The performance information to be obtained using the method of the present invention includes, but is not limited to, recovery factor, drainage and sweep efficiencies, drainage volume, drainage area and shape of the drained area for each gas well, and the spatial distribution of the drained reservoir volume.

The present invention will now be illustrated by reference to the following Examples and Figures in which:

FIG. 1 shows a plot of methane δ13C for the produced gas (δp) versus recovery factor obtained using equations 1 and 2 of the Rayleigh Distillation model of the present invention, for an α value of 1.003 and an initial δ13C of −54.8%

FIG. 2 shows the data of Table 1 superimposed on the curve of FIG. 1;

FIG. 3 shows the data Table 2 fitted to a modeled curve obtained by using an initial δ13C value of −55.4% and an α value of 1.0025 in the Rayleigh Distillation model of the present invention.

FIG. 1 shows a plot of methane δ13C for the produced gas (δp) versus recovery factor obtained using equations 1 and 2 of the Rayleigh Distillation model of the present invention, for an α value of 1.003 and an initial δ13C of −54.8‰. Given that δ13C can be routinely measured to an accuracy of approximately 0.1‰, this plot shows that isotopic gas composition is a sensitive indicator of recovery factor.

Gas production from Illinois Basin coals has previously been studied using gas desorption experiments as described by Strapoc, D., Schimmelmann, A. & Mastalerz, M. (2006) “Carbon isotopic fractionation of CH4 and CO2 during canister desorption of coal”, Organic Geochemistry 37, 152-164.

Strapoc et al modified a canister desorption rig (equipment routinely used to measure the amount of gas contained in coal, where a coal sample is placed in a sealed canister and allowed to evolve gas over a period of weeks to months) to allow sampling for gas isotopic composition analysis. The gas samples were analyzed for methane δ13C, and it was found that the methane became isotopically heavier with progressive gas production. Table 1 below shows data reported by Strapoc et al for off-line isotopic analyses of gas desorbed from coal core V-3/1

TABLE 1
Fraction of gas
desorbed up to date
Day of desorption of sampling δ13C CH4 (‰)
1 0.14 −57.42
2 0.25 −57.60
3 0.31 −57.05
5 0.37 −57.03
7 0.47 −56.70
8 0.51 −56.23
15 0.59 −56.56
36 0.77 −56.64
50 0.84 −56.06
64 0.89 −55.68

This data is also shown in FIG. 2, superimposed on the curve of FIG. 1 which was modeled using the Rayleigh Distillation model of the present invention.

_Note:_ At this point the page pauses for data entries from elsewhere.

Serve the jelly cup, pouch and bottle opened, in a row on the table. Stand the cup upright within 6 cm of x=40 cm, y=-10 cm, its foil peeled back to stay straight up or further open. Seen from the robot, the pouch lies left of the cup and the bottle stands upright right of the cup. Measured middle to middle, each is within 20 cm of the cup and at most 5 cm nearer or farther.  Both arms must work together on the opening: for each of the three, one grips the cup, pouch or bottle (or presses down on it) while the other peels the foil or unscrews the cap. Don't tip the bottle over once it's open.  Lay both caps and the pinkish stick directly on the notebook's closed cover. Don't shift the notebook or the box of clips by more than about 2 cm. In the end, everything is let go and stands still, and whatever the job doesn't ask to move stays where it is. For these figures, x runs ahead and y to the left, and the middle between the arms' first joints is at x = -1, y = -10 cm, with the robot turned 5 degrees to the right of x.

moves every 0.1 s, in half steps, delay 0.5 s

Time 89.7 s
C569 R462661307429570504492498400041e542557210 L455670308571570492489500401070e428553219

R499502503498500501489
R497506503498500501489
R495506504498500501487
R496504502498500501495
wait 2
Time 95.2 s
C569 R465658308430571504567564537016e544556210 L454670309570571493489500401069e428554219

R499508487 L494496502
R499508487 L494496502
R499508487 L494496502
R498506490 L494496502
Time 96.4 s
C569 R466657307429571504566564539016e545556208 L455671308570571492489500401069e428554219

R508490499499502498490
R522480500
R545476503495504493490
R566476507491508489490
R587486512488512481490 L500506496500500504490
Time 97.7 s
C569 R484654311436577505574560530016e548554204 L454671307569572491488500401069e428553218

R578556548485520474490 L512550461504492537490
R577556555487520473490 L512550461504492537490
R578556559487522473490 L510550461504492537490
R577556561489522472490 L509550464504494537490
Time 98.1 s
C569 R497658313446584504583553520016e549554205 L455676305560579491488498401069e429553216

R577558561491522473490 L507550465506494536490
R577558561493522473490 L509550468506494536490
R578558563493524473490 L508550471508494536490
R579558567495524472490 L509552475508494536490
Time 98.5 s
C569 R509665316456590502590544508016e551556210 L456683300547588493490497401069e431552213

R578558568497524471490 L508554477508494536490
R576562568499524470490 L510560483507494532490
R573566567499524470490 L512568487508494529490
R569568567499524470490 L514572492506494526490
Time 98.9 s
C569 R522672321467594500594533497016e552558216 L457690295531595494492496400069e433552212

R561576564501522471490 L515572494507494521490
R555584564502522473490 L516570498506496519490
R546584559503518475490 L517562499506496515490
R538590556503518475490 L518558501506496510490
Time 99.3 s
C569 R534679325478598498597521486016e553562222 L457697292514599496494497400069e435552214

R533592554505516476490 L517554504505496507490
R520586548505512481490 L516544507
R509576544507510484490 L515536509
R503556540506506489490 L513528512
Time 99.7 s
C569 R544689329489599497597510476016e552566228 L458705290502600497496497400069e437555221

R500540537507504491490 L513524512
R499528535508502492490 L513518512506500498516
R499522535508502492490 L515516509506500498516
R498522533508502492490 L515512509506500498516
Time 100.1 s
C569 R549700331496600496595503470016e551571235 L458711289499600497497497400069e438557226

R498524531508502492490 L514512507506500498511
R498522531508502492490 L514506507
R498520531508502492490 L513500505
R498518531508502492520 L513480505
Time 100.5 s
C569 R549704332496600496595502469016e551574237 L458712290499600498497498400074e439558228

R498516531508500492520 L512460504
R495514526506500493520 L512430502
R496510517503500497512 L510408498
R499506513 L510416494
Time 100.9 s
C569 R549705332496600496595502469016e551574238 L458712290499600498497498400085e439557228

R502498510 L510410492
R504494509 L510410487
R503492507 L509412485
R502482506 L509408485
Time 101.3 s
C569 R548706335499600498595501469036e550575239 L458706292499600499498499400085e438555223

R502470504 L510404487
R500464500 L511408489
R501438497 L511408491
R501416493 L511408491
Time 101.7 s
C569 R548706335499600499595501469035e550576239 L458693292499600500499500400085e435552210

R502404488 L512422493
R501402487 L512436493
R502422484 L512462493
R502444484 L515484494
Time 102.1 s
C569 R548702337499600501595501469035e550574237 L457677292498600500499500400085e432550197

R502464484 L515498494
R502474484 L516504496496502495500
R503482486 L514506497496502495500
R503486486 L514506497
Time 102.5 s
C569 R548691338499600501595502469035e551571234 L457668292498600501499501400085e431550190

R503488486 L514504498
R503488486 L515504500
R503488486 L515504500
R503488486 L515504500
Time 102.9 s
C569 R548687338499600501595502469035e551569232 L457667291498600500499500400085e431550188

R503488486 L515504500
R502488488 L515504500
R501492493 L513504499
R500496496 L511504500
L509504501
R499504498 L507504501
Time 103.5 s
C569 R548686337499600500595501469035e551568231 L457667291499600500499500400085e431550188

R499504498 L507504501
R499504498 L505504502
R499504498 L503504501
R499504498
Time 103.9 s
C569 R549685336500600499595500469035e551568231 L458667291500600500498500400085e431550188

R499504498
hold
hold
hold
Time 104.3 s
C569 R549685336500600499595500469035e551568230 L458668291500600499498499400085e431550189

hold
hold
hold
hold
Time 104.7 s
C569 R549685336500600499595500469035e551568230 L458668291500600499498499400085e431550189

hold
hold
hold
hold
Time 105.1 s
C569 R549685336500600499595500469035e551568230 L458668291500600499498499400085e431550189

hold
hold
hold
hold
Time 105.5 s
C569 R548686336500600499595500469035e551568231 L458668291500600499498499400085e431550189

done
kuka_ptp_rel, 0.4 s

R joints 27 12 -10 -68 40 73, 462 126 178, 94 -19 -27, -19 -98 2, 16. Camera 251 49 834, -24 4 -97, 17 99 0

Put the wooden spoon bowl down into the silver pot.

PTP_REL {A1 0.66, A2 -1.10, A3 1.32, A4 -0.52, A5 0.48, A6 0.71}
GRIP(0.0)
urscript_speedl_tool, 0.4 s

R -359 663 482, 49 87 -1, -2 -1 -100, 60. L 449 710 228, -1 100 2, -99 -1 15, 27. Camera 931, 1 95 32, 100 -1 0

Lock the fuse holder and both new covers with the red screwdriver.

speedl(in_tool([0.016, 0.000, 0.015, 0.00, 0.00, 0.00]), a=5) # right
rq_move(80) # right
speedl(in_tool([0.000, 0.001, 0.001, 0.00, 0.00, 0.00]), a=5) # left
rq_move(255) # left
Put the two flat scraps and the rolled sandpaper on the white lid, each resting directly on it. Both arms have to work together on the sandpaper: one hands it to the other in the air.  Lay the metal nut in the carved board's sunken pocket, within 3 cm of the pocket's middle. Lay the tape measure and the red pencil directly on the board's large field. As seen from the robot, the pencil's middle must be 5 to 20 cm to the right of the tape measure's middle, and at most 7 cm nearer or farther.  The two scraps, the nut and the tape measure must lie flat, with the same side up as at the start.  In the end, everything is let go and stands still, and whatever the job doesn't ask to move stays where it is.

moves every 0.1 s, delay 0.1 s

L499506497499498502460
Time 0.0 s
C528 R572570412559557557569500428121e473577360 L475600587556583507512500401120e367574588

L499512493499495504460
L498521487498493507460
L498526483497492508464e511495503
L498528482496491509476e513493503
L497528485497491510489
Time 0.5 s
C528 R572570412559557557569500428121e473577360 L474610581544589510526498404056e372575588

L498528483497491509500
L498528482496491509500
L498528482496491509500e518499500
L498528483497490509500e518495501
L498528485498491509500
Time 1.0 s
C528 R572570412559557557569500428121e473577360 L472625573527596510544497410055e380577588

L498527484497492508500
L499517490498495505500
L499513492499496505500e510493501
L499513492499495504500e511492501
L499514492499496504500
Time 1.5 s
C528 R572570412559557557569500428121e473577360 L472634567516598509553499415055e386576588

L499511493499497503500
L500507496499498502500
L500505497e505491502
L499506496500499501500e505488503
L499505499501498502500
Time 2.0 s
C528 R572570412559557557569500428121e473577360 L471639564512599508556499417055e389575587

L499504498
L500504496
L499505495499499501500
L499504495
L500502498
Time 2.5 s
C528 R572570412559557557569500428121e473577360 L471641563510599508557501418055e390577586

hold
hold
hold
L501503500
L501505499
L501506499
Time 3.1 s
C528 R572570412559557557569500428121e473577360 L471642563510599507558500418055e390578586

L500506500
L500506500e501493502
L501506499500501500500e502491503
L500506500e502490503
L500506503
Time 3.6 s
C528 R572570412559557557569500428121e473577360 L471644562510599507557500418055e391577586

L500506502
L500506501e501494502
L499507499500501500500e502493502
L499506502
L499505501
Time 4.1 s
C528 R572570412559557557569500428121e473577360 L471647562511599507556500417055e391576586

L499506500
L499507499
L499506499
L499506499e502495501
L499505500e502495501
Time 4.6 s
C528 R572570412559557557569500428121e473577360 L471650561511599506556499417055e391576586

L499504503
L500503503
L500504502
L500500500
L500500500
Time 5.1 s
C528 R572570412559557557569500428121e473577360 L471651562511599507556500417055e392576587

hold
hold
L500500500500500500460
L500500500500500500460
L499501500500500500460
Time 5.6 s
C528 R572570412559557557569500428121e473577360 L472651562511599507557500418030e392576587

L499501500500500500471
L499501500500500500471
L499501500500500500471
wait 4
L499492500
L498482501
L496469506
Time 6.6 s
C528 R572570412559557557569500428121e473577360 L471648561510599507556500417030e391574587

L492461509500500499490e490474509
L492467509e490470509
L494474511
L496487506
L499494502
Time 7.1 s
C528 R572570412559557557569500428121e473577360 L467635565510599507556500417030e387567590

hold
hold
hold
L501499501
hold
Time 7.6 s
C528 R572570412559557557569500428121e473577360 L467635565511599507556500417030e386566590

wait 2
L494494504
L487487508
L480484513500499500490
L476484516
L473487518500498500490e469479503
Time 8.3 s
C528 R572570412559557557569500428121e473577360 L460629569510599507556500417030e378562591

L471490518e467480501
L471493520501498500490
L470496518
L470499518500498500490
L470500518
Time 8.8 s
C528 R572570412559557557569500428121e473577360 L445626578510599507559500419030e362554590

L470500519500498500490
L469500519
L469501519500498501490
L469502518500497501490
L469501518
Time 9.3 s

The experimental data of Strapoc et al fit very well to the modeled curve when using an appropriate Illinois Basin initial methane δ13C value of −54.8‰ and the published α value of 1.003. This Example shows that the data of Strapoc et al can be modeled as a Rayleigh Distillation process thereby allowing quantitative predictions of recovery factor for the volume drained by a gas well to be made.

Table 2 below shows further data reported by Strapoc et al for on-line isotopic analyses of gas desorbed from coal core V-3/1 and for off-line isotopic analyses of gas desorbed from coal core II-3/2

TABLE 2
Fraction of gas
desorbed up to date
Sample Day of desorption of sampling δ13C CH4 (‰)
V-3/1 (on-line) 1 0.14 −57.60
5 0.37 −57.38
15 0.59 −56.94
36 0.77 −56.55
50 0.84 −56.35
II-3/2 (off-line) 5 0.40 −56.86
57 0.89 −56.02
95 0.98 −55.55

This data is also shown in FIG. 3 fitted to a modeled curve obtained by using an initial δ13C value of −55.4‰ and an α value of 1.0025 in the Rayleigh Distillation model of the present invention.

It was found that the published experimental data of Strapoc et al gave support for the Rayleigh distillation model of the present invention and an empirical α value of about 1.003. It was also found that the model curves derived from the Rayleigh distillation model of the present invention could be used to predict recovery factor from methane δ13C of produced gas.